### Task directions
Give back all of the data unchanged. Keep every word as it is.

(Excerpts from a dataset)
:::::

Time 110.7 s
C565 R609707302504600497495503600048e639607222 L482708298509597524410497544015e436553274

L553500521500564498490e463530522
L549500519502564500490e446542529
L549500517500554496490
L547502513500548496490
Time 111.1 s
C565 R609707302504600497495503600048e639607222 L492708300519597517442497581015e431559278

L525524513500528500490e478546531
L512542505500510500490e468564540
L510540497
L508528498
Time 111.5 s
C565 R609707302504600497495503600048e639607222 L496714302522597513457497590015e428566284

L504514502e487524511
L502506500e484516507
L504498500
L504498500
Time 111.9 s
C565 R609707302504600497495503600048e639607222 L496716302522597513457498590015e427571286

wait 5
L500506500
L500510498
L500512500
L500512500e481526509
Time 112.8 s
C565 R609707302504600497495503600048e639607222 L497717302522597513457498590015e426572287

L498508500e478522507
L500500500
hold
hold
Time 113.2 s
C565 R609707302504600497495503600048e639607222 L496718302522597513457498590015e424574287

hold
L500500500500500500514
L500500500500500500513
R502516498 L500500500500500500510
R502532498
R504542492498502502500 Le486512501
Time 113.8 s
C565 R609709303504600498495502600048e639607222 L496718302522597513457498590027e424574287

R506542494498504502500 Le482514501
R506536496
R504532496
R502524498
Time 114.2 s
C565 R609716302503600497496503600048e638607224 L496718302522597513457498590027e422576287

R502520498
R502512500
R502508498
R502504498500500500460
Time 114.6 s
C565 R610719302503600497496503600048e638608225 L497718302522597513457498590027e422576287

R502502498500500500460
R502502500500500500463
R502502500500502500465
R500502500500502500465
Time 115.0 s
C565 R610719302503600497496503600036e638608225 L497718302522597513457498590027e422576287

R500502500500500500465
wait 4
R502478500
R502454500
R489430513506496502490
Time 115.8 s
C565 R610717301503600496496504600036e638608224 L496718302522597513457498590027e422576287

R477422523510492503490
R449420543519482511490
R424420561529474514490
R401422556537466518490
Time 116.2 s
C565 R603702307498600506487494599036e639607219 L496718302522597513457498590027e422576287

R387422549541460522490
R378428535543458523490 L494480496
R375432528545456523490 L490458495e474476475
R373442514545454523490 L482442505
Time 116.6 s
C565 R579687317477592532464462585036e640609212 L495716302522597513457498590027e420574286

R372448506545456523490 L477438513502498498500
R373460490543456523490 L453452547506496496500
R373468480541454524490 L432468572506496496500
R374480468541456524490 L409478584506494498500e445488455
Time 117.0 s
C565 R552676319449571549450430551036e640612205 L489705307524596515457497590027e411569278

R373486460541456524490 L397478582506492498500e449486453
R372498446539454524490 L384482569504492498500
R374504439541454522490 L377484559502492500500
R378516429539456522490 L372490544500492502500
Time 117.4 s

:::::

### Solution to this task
Time 110.7 s
C565 R609707302504600497495503600048e639607222 L482708298509597524410497544015e436553274

L553500521500564498490e463530522
L549500519502564500490e446542529
L549500517500554496490
L547502513500548496490
Time 111.1 s
C565 R609707302504600497495503600048e639607222 L492708300519597517442497581015e431559278

L525524513500528500490e478546531
L512542505500510500490e468564540
L510540497
L508528498
Time 111.5 s
C565 R609707302504600497495503600048e639607222 L496714302522597513457497590015e428566284

L504514502e487524511
L502506500e484516507
L504498500
L504498500
Time 111.9 s
C565 R609707302504600497495503600048e639607222 L496716302522597513457498590015e427571286

wait 5
L500506500
L500510498
L500512500
L500512500e481526509
Time 112.8 s
C565 R609707302504600497495503600048e639607222 L497717302522597513457498590015e426572287

L498508500e478522507
L500500500
hold
hold
Time 113.2 s
C565 R609707302504600497495503600048e639607222 L496718302522597513457498590015e424574287

hold
L500500500500500500514
L500500500500500500513
R502516498 L500500500500500500510
R502532498
R504542492498502502500 Le486512501
Time 113.8 s
C565 R609709303504600498495502600048e639607222 L496718302522597513457498590027e424574287

R506542494498504502500 Le482514501
R506536496
R504532496
R502524498
Time 114.2 s
C565 R609716302503600497496503600048e638607224 L496718302522597513457498590027e422576287

R502520498
R502512500
R502508498
R502504498500500500460
Time 114.6 s
C565 R610719302503600497496503600048e638608225 L497718302522597513457498590027e422576287

R502502498500500500460
R502502500500500500463
R502502500500502500465
R500502500500502500465
Time 115.0 s
C565 R610719302503600497496503600036e638608225 L497718302522597513457498590027e422576287

R500502500500500500465
wait 4
R502478500
R502454500
R489430513506496502490
Time 115.8 s
C565 R610717301503600496496504600036e638608224 L496718302522597513457498590027e422576287

R477422523510492503490
R449420543519482511490
R424420561529474514490
R401422556537466518490
Time 116.2 s
C565 R603702307498600506487494599036e639607219 L496718302522597513457498590027e422576287

R387422549541460522490
R378428535543458523490 L494480496
R375432528545456523490 L490458495e474476475
R373442514545454523490 L482442505
Time 116.6 s
C565 R579687317477592532464462585036e640609212 L495716302522597513457498590027e420574286

R372448506545456523490 L477438513502498498500
R373460490543456523490 L453452547506496496500
R373468480541454524490 L432468572506496496500
R374480468541456524490 L409478584506494498500e445488455
Time 117.0 s
C565 R552676319449571549450430551036e640612205 L489705307524596515457497590027e411569278

R373486460541456524490 L397478582506492498500e449486453
R372498446539454524490 L384482569504492498500
R374504439541454522490 L377484559502492500500
R378516429539456522490 L372490544500492502500
Time 117.4 s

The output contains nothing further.